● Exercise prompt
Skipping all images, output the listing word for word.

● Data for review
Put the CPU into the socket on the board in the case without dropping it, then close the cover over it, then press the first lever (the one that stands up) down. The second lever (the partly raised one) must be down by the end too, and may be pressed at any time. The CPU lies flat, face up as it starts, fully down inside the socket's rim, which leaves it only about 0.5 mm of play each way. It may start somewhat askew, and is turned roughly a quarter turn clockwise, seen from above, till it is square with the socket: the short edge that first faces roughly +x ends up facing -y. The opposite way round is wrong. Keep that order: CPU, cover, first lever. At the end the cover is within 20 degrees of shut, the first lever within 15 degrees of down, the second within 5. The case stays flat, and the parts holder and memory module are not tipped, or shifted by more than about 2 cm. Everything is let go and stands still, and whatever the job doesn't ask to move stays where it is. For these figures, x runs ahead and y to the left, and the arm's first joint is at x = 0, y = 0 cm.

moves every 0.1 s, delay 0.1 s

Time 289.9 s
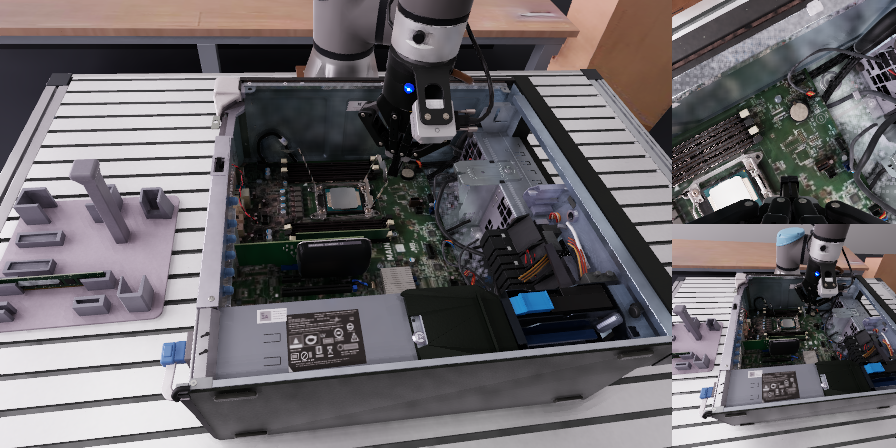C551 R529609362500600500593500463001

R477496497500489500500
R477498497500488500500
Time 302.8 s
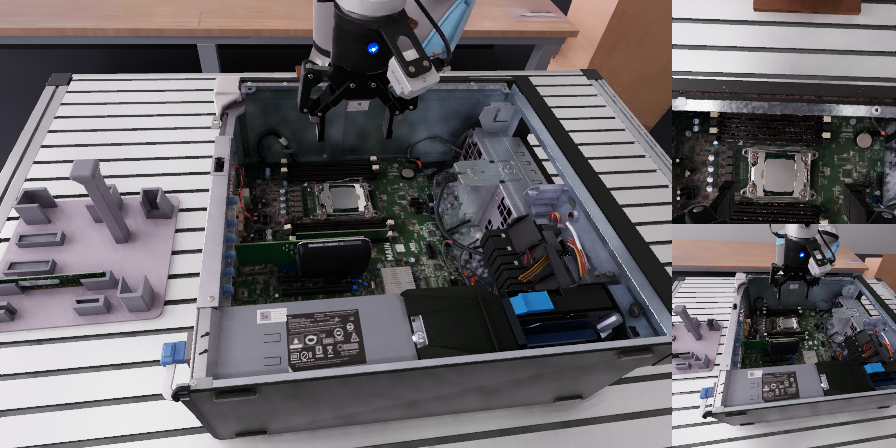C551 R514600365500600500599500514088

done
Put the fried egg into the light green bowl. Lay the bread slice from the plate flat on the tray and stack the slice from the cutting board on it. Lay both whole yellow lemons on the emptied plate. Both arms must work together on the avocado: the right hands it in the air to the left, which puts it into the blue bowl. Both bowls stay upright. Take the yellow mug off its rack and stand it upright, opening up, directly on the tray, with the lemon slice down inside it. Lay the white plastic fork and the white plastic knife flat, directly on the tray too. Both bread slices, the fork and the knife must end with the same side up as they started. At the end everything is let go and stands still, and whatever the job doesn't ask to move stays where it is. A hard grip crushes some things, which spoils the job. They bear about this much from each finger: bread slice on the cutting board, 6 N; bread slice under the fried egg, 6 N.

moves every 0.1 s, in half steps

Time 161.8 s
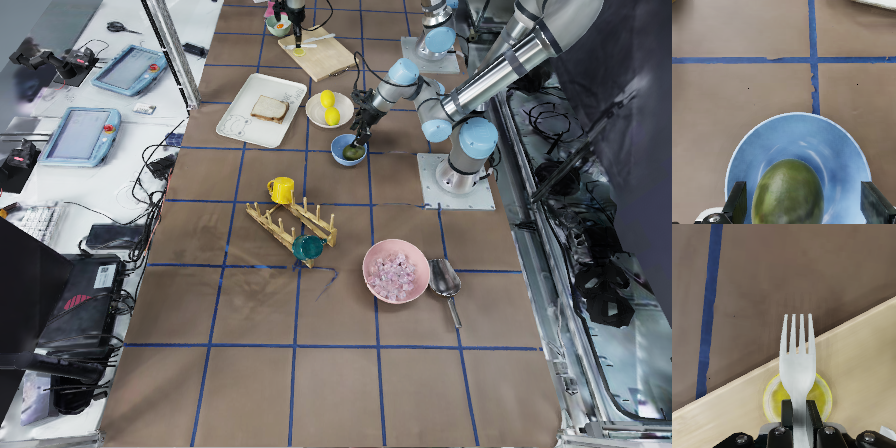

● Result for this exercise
Put the CPU into the socket on the board in the case without dropping it, then close the cover over it, then press the first lever (the one that stands up) down. The second lever (the partly raised one) must be down by the end too, and may be pressed at any time. The CPU lies flat, face up as it starts, fully down inside the socket's rim, which leaves it only about 0.5 mm of play each way. It may start somewhat askew, and is turned roughly a quarter turn clockwise, seen from above, till it is square with the socket: the short edge that first faces roughly +x ends up facing -y. The opposite way round is wrong. Keep that order: CPU, cover, first lever. At the end the cover is within 20 degrees of shut, the first lever within 15 degrees of down, the second within 5. The case stays flat, and the parts holder and memory module are not tipped, or shifted by more than about 2 cm. Everything is let go and stands still, and whatever the job doesn't ask to move stays where it is. For these figures, x runs ahead and y to the left, and the arm's first joint is at x = 0, y = 0 cm.

moves every 0.1 s, delay 0.1 s

Time 289.9 s
C551 R529609362500600500593500463001

R477496497500489500500
R477498497500488500500
Time 302.8 s
C551 R514600365500600500599500514088

done
Put the fried egg into the light green bowl. Lay the bread slice from the plate flat on the tray and stack the slice from the cutting board on it. Lay both whole yellow lemons on the emptied plate. Both arms must work together on the avocado: the right hands it in the air to the left, which puts it into the blue bowl. Both bowls stay upright. Take the yellow mug off its rack and stand it upright, opening up, directly on the tray, with the lemon slice down inside it. Lay the white plastic fork and the white plastic knife flat, directly on the tray too. Both bread slices, the fork and the knife must end with the same side up as they started. At the end everything is let go and stands still, and whatever the job doesn't ask to move stays where it is. A hard grip crushes some things, which spoils the job. They bear about this much from each finger: bread slice on the cutting board, 6 N; bread slice under the fried egg, 6 N.

moves every 0.1 s, in half steps

Time 161.8 s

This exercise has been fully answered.